2

how can I login to a mediawiki with RCurl (or Curl, and I can adapt it to the R package)?

I just want to parse a page but I need to login otherwise I can't access it.

RockScience
  • 17,932
  • 26
  • 89
  • 125
  • Did you google it? [This](http://www.wikihow.com/Use-the-MediaWiki-API) seems a good first step. – Rom1 Jun 16 '11 at 10:38
  • Check this question: [How to analyse Wikipedia article's data base with R?](http://stackoverflow.com/q/6095952/168747) – Marek Jun 16 '11 at 13:08
  • @Marek: Thanks. My problem is a bit more tricky as I do not use wikipedia but a private mediawiki that requires an authentication, but using the mediawiki API with the function ?getForm definitely seams to be a good idea :) – RockScience Jun 17 '11 at 02:34
  • Nobody's linked to http://www.mediawiki.org/wiki/API:Login yet, so let me do that. It doesn't provide explicit sample code, but as long as you know how to send HTTP POST requests and parse the results (which can be obtained in [a bunch of different formats](http://www.mediawiki.org/wiki/API:Data_formats) besides XML), it's not very hard to figure out. – Ilmari Karonen Oct 10 '11 at 19:45

1 Answers1

3

The Mediawiki API has a login function which returns cookies and a token. You have to save and send both back to the API in order to authenticate the session and login. Here's a way to do it with curl and XMLstarlet in bash:

Send a request for a login token, saving the cookies in cookies.txt and the output in output.xml.

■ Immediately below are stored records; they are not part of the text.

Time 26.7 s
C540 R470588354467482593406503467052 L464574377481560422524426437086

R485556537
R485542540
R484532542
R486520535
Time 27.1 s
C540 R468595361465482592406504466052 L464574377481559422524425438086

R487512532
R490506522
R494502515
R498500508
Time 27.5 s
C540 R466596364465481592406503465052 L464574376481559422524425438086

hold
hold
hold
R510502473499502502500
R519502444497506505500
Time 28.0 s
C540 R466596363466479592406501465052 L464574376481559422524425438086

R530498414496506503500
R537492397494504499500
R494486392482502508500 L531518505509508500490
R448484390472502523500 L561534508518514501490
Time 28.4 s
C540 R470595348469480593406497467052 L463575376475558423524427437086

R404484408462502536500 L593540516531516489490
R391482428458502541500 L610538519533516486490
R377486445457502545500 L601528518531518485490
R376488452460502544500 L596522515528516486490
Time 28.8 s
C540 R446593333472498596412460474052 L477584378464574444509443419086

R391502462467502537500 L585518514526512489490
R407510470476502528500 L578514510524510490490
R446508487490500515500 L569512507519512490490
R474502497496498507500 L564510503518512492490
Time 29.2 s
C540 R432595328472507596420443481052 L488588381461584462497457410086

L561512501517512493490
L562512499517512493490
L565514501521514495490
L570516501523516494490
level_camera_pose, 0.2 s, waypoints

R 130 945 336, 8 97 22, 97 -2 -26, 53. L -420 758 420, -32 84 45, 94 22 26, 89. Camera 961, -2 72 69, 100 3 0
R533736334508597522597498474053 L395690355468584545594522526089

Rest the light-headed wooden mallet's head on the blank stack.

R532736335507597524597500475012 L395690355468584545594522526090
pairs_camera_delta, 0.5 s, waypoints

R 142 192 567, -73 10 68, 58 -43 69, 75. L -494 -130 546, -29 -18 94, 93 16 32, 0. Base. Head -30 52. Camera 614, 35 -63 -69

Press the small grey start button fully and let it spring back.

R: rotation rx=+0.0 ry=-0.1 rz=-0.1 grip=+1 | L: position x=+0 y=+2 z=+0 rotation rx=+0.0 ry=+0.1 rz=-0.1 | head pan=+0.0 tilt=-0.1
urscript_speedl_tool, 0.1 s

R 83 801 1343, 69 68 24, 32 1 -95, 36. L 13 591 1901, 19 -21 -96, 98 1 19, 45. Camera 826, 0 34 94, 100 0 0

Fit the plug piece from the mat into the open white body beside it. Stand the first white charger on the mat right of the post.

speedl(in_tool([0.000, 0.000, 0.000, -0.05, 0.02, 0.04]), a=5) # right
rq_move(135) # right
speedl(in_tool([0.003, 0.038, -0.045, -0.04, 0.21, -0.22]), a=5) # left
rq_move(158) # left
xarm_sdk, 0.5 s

curl -c cookies.txt -d "lgname=YOURNAME&lgpassword=YOURPASS&action=login&format=xml" http://your.mediawikiinstall.com/w/api.php -o output.xml

Then pull the token out of the xml using XMLstarlet, and save that as a bash variable.

YOURTOKEN=$(xml sel -t -m '//login' -v '//@token' output.xml)

Then send the login request, including the cookie file and the token.

curl -b cookies.txt -d "action=login&lgname=YOURNAME&lgpassword=YOURPASS&format=xml&lgtoken="$YOURTOKEN http://your.mediawikiinstall.com/w/api.php

meetar
  • 7,443
  • 8
  • 42
  • 73